In the United States, the right of freedom of speech is in place to protect the general public from the wrath of a censoring authority. However, this is not always the situation. The governments of many countries, such as China and North Korea, have full control over all forms of media, meaning they have full control of what information is released to the citizens and what information is kept under lock and key. Some governments even go as far as imprisoning or even killing those who dare to speak out against anything they feel is unjust. For example, in the Middle East and in Asia, where prisoners of conscience, as they are called, are wasting away in a jail cell for trying to put an end to injustice and bring about a better life for their fellow countrymen ("Individuals at Risk: Prisoners of Conscience).
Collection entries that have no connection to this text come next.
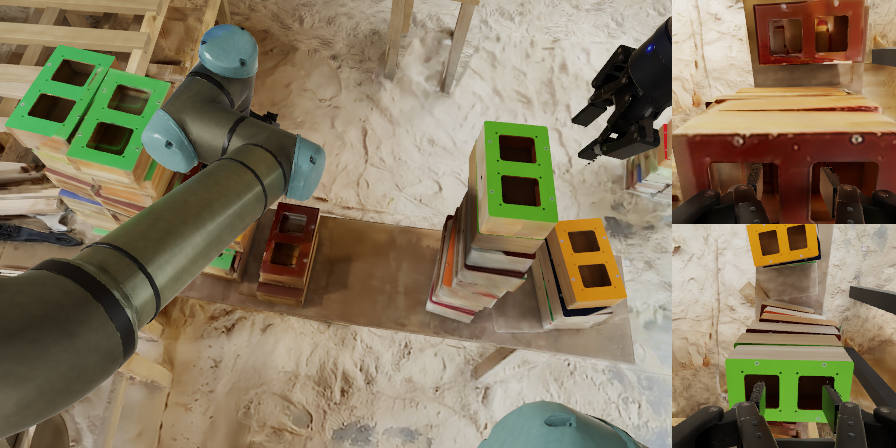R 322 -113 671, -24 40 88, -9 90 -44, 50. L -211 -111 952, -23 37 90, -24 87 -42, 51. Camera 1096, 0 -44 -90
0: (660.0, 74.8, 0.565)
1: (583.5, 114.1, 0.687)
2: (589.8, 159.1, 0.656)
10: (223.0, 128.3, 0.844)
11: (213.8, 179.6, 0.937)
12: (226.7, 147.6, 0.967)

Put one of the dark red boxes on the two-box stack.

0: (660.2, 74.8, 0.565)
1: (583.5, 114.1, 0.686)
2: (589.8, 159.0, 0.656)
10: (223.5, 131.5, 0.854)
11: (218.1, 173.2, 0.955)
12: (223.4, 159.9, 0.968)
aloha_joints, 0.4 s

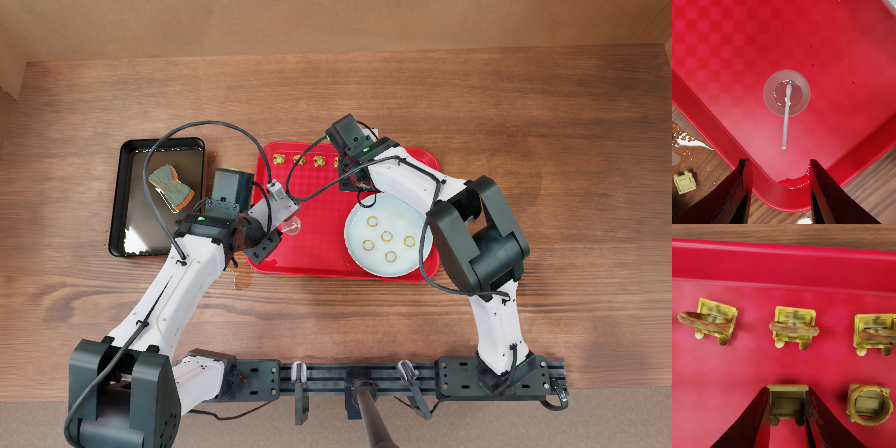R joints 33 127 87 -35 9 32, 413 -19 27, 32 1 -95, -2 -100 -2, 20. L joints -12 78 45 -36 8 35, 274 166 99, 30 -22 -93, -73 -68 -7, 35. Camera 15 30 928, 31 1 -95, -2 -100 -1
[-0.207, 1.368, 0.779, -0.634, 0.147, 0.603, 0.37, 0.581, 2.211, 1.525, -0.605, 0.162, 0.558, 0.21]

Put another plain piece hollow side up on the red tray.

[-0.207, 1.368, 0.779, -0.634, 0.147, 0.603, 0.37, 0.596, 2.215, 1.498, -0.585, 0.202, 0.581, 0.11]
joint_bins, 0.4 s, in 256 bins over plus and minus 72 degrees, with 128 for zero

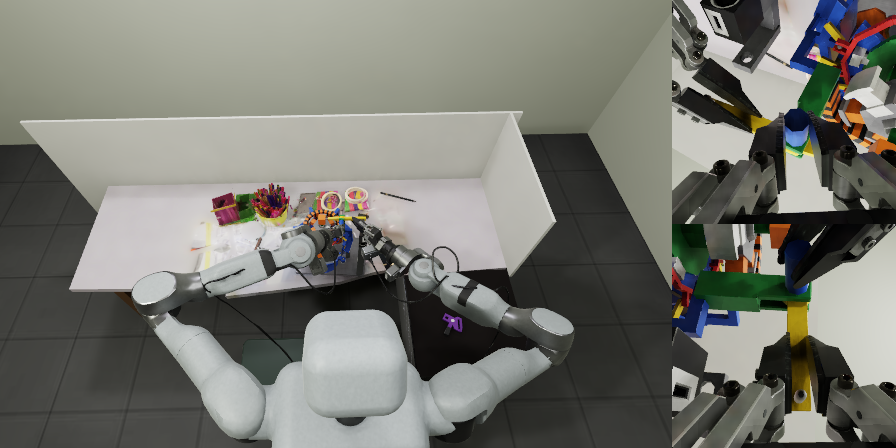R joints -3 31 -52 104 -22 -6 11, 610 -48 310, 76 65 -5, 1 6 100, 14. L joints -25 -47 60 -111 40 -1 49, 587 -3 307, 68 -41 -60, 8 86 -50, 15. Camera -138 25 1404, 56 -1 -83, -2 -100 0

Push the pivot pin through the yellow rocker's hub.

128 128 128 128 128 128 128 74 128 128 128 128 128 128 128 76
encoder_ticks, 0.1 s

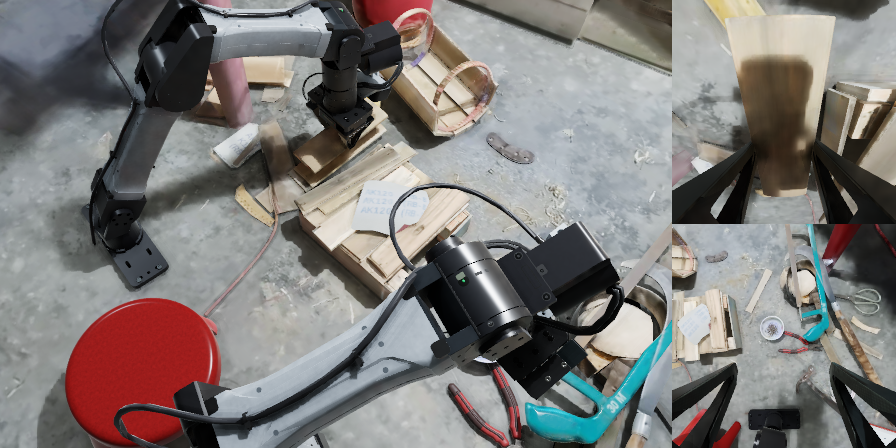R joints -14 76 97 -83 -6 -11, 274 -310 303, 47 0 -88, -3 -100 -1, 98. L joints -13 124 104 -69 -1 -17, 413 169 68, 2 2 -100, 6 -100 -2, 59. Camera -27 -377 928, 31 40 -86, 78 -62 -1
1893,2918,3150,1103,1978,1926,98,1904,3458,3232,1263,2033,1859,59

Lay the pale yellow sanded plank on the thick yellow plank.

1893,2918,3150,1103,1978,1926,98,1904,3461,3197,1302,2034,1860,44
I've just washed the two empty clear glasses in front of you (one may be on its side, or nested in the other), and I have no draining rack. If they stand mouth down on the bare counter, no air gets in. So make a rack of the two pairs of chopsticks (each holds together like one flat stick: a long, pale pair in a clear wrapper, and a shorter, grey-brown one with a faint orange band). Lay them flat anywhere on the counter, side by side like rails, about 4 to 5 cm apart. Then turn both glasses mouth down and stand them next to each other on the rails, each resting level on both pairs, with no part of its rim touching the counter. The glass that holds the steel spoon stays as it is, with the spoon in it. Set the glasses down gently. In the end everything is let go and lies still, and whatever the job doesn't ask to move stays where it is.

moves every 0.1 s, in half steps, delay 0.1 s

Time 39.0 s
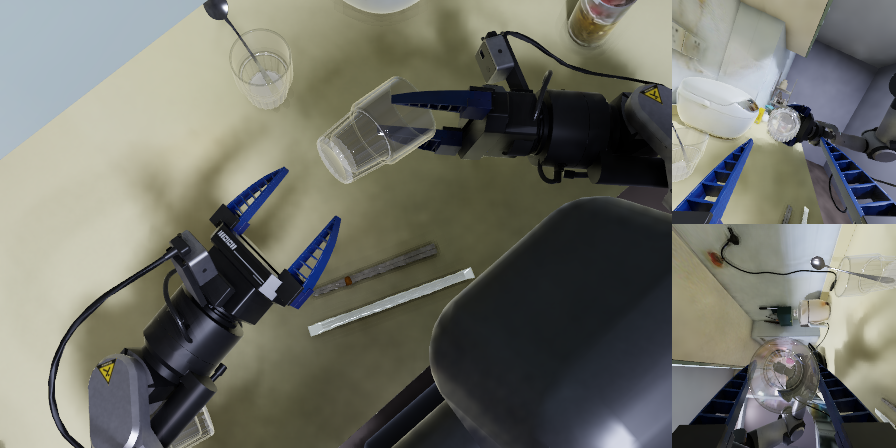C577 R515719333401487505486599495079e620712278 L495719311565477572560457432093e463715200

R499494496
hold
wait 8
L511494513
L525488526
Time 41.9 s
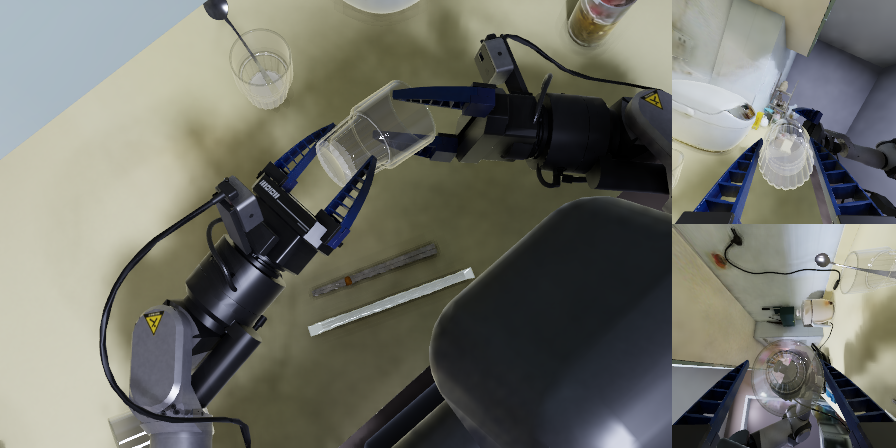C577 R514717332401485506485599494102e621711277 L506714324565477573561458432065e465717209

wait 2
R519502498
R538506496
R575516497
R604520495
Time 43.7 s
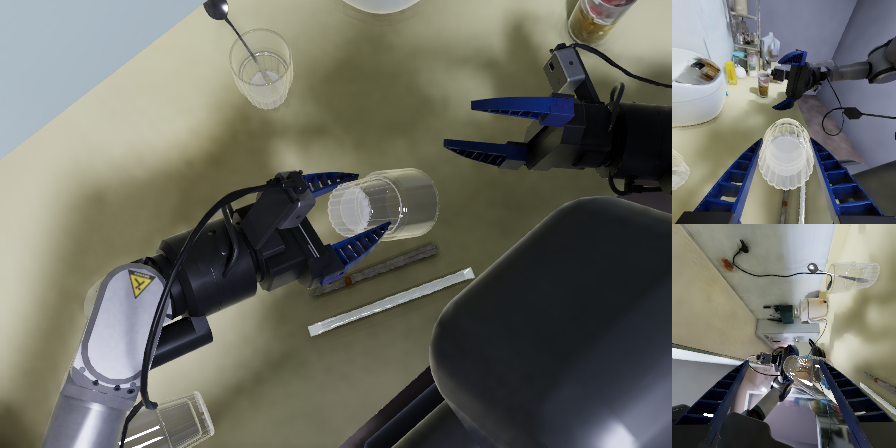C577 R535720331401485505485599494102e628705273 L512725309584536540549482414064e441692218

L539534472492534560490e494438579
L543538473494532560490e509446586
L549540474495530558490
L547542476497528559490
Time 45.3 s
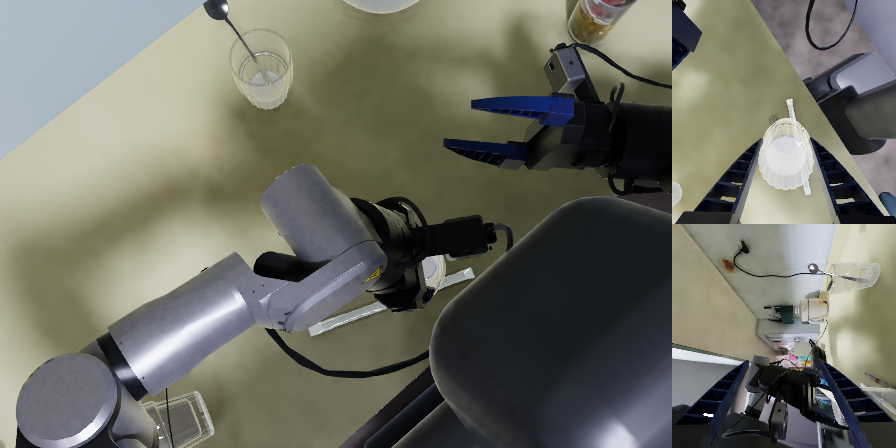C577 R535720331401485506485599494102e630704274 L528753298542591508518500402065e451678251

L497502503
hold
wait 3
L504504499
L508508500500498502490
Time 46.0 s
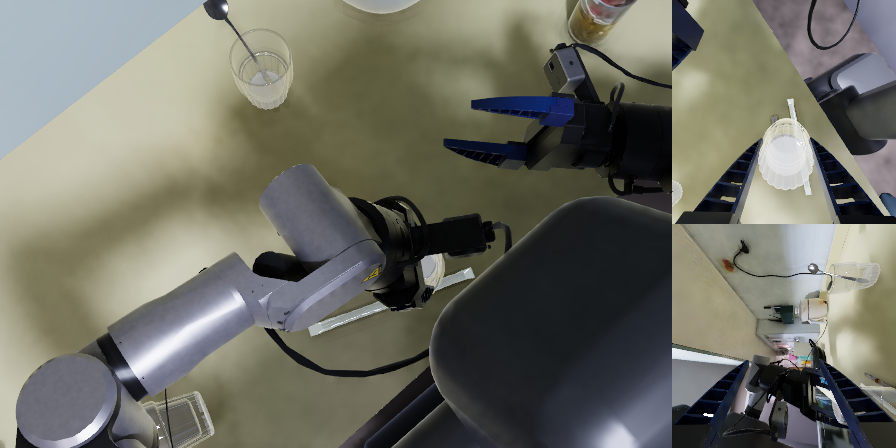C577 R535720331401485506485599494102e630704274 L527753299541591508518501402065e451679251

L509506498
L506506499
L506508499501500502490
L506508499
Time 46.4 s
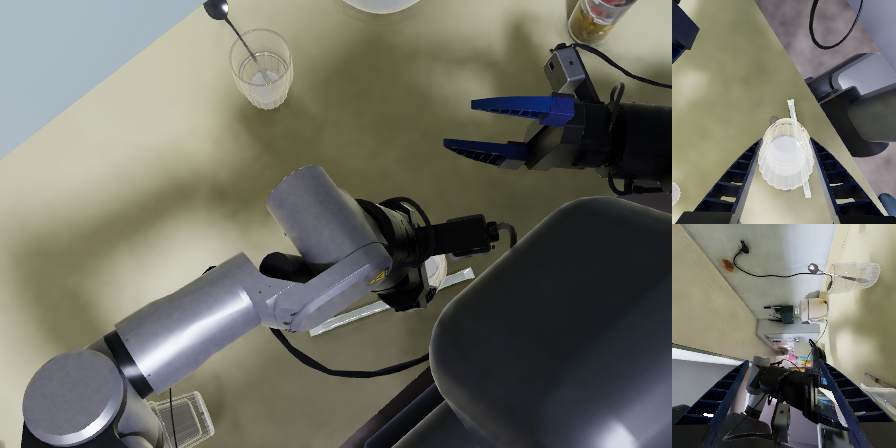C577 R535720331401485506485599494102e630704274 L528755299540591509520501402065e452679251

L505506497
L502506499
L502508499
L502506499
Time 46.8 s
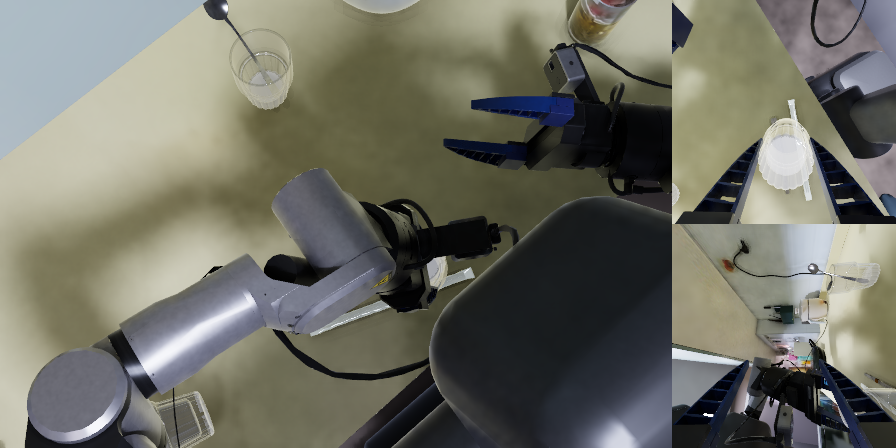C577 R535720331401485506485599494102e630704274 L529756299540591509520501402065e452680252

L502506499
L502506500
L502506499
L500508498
There is an old saying that suggests that history is written by the victors, and that is certainly true in years past and, in some places, still today. History often neglects to mention those who were tortured and the innocent people who were thrust into horrific situations, instead emphasizing the statistics that put the authors in a good light, even if they do not deserve it. For example, when discussing wars, people tend to gloss over the issues such as the innocent people, whose homes were destroyed, instead focusing solely on the outcome of the war and the battles that were triumphant. Often, the public is told what the government wants people to believe, even in a free nation such as the United States. Orwells 1984 establishes the negatives of extreme censorship, using Winstons career to illustrate censorship gone too far. He literally rewrites history in order to build up the Party so it seems like a supreme power. Orwell determines that one cannot know what the truth is and what the lies are when censorship is taken to the extreme. In 1984, he lists as one the Partys slogans to be, who controls the past controls the future: who controls the present controls the past. (Orwell, 35) This slogan is particularly pertinent to the idea of censorship because it illustrates the Partys nearly unlimited control over what is remembered and what is forever erased from memory.

Our world is becoming increasingly similar to the world described by Orwell. Torture, propaganda, and censorship are all commonly utilized by some governments to gain control over its people. But, is society really to the point of a total loss of individuality, as described in 1984? Perhaps not yet, but there is little doubt that the frightening world of Orwells novel is the direction in which society is currently hurtling towards. Unless something is done to prevent the complete takeover of an all-controlling government, one day, anyone who dares to take a stand may disappear. He would later reenter society declaring his undying love for Big Brother and unwaveringly asserting that two plus two is indeed, five.


"Individuals at Risk: Prisoners of Conscience." (2010): Web. 3 Dec 2010. .

Orwell, George. 1984. Reissue. USA: Penguin Group, 1950. Print.